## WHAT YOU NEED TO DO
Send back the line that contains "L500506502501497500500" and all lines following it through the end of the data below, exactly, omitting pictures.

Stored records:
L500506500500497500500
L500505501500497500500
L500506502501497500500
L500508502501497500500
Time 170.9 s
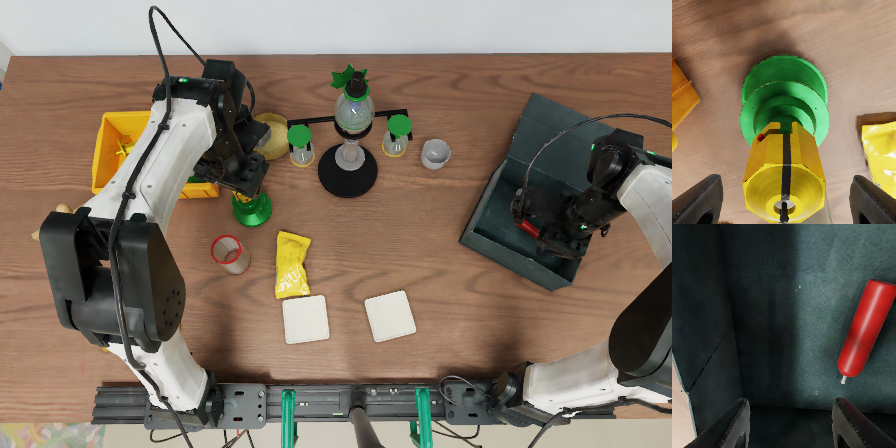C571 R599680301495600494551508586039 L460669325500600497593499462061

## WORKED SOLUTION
L500506502501497500500
L500508502501497500500
Time 170.9 s
C571 R599680301495600494551508586039 L460669325500600497593499462061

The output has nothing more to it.